Would it though? I feel like atmospheric distortion from humidity and heat would start making things hairy at some point, regardless of your terrain - unless it’s a short enough distance before the edge I suppose.
Yeah, maybe “visible” wasn’t the right word. What I mean is, it’s all there, everything is in your line of sight, scrunched up near the horizon, whether you can distinguish it or not. Like the boundary of this interesting shape. Unlike a globe, where your line of sight cleanly ends at a certain point, beyond which the earth itself hides everything else.
I feel like, if we were all suddenly teleported to an otherwise identical flat world, we would notice immediately (people in open spaces who could see the horizon, at least) and we wouldn’t have to wait for NASA to take pictures or for the news to report on the disappearance of time zones or for sailors to observe receding ships fail to go “hull down”. It would be more geometrically obvious, rather than a scientific discovery.

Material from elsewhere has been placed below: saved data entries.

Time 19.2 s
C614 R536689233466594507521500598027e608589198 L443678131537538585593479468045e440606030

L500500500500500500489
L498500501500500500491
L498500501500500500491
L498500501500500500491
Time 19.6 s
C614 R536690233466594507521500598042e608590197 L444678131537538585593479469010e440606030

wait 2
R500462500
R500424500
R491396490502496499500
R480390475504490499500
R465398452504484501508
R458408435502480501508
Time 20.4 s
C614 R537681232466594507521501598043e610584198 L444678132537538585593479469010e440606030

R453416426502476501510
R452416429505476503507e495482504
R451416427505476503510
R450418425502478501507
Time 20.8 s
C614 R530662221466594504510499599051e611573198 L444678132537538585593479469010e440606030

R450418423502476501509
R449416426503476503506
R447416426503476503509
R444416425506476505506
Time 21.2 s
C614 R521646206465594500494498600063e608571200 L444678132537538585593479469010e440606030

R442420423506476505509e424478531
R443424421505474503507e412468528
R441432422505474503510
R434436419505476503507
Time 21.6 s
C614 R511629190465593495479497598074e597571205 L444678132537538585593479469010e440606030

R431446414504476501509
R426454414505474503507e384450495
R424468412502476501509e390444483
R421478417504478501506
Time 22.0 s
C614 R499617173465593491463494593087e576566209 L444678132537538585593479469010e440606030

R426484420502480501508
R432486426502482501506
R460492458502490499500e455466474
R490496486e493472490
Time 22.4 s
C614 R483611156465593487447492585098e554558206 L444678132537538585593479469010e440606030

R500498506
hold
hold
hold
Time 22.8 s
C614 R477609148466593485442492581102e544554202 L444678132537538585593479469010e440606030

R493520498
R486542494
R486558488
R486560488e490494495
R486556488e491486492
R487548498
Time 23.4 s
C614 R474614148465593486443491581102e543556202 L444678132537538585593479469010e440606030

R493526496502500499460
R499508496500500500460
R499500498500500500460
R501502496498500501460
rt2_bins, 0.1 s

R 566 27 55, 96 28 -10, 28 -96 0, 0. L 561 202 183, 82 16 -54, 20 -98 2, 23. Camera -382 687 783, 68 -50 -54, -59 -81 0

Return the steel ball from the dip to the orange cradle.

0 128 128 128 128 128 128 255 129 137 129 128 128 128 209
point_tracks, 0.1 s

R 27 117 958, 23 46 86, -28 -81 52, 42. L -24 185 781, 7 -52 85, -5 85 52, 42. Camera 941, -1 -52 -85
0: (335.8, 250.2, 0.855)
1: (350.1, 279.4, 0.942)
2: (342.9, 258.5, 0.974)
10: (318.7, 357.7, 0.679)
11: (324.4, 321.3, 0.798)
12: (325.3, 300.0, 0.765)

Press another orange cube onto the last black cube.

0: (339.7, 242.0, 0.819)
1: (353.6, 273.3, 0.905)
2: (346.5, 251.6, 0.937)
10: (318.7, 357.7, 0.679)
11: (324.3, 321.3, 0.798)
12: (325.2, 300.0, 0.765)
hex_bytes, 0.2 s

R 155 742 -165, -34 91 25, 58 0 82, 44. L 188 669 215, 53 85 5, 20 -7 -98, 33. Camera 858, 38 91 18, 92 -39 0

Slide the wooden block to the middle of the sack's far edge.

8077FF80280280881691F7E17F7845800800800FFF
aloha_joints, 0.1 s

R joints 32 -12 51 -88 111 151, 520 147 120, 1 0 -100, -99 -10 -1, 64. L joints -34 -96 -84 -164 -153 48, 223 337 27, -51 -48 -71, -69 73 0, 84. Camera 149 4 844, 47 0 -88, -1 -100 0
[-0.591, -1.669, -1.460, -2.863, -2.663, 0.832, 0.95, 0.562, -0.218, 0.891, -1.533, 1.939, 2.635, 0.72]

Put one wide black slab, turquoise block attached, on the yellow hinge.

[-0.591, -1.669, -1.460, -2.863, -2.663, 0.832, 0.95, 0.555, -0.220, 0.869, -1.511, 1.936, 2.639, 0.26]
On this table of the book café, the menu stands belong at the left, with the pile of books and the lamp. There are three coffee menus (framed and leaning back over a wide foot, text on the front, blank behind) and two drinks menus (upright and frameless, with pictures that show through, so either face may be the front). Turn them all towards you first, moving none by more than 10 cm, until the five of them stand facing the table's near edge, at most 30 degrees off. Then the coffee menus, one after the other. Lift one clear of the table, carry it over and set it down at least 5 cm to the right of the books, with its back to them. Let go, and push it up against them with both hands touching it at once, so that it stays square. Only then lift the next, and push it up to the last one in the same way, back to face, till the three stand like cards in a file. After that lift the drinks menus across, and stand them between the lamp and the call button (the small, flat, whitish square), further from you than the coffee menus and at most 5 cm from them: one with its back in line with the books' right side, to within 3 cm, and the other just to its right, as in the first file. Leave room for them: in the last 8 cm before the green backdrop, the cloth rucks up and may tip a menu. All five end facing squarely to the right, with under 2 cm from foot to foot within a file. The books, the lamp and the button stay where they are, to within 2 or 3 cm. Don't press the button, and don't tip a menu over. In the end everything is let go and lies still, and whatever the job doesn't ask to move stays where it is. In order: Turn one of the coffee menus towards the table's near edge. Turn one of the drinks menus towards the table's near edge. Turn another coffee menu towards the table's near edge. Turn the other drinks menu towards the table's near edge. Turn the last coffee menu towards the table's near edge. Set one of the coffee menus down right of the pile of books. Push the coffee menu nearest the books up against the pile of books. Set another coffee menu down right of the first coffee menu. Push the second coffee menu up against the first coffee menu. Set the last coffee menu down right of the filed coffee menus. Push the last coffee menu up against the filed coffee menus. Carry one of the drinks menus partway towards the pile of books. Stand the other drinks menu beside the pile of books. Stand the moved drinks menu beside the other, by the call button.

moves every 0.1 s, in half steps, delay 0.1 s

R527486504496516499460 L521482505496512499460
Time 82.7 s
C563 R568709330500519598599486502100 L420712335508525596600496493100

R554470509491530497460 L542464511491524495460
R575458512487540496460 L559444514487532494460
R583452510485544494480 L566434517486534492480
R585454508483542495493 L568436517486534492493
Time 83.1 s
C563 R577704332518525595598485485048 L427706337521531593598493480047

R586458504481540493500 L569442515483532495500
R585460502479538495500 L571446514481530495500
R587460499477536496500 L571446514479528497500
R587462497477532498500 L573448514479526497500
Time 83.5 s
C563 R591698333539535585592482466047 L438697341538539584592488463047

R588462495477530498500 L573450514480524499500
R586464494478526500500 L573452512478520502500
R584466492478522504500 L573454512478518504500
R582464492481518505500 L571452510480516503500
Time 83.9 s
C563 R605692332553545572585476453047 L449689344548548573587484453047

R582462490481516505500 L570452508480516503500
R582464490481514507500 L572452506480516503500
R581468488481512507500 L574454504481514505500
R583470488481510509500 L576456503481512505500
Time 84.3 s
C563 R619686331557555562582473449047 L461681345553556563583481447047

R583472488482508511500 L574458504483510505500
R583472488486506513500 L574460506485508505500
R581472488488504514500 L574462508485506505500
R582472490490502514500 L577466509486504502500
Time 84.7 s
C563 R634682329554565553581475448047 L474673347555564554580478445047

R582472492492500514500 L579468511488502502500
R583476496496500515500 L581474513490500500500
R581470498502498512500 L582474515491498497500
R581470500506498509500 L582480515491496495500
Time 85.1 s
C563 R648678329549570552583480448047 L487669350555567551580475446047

Earth’s ocean surface has its own topography, caused not only by waves, tides, and currents, but also by the presence of features on the seafloor. Thus, the ocean surface is higher over submerged mountain ranges and lower over trenches. So if you’re looking with Elf eyes across a couple thousand leagues of open ocean on Arda, you’ll notice that the sea isn’t really ‘flat’ (presuming that the seafloor isn’t flat). If Arda has magic tides, that would add a secondary effect too, piling water up in shallow places even more. So going higher will help you see over these features.
Also, even if you can make out land, you would’t be able to distinguish any interesting features of it, looking edge-on. And if there’s a limit to the acuity of your eyes (which there is, even for Elves), then sufficiently-distant land might not have any features at all large enough to distinguish.
You must have grown up in a pretty flat and empty place. I’m used to the horizon being full of mountains. Well, buildings too, but beyond the buildings there was always a mountain or three.
The first time I found myself driving through the flat landscape of Palencia I almost got agoraphobic. There were no mountains in sight! Anywhere! Not even a hill! The horizon was broken!